Most mortgage lenders take into account borrowers’ monthly student loan repayments when they decide on the size of the mortgage they will offer.

Shaun Church, director of mortgage broker Private Finance, says he has seen applications rejected because of how much student debt a couple might have, combined with their other borrowings.

His advice is to pay off debt as soon as possible because it can have an effect on your ability to borrow more money in the future.

If you have decided not to use your savings to clear the loan, but your child does not want to be saddled with the debt for 30 years they can make overpayments to clear it sooner.

To pay off a £50,000 debt in 15 years, households on a starting salary of £25,725 would have to overpay by £4,000 a year. Graduates earning £35,000 when they leave university would need to pay an extra £3,450.

A Student Loan Company (SLC) spokesman says it is working towards making more repayment information available to customers online and is speaking to customers to find out the best way to present repayment information.

Next year SLC will be providing customers with a more up-to-date view of their student loan repayments through their online account.

Scottish students attending university in Scotland can be charged up to £1,820 per year for tuition but may be eligible for a grant to pay this in full.

How to make sense of repayment rules 

● Graduates start making repayments when they earn more than £25,725.

● Minimum repayments are based on 9 per cent of any earnings above the £25,725 threshold.
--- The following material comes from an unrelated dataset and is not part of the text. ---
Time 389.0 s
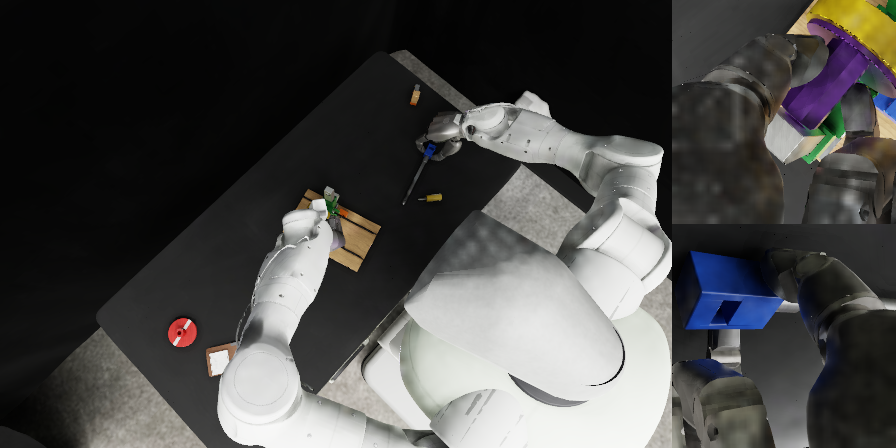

● Interest rates are tied to the Retail Price Index (RPI) measure of inflation in March the previous year — currently 3.3 per cent. In March 2019 inflation was 2.4 per cent so interest rates will fall in September.

● While studying, interest is charged at rate of inflation plus 3 per cent until April 6 after course completes.

● Interest then falls to match rate of inflation until students earn over £25,725 and rises on a sliding scale to £46,305 to total inflation plus 3 per cent.

● Assuming an average £50,000 loan, graduates making minimum payments and earning £25,725 (with a 3 per cent yearly pay rise), will repay £40,691 over the 30 year life of the debt. This is £9,309 less than they originally borrowed and means the remaining £153,100 debt (including interest) is wiped out.

● Those earning £35,000 repay twice as much, £80,405, over 30 years, and £116,246 of unpaid interest is wiped.

● Repaying the total debt and all interest before the end of the 30-year term, applies to graduates earning £48,475. They would repay £138,102 — £88,102 more than they borrowed.

Applies to student loans taken out in England and Wales from 2012.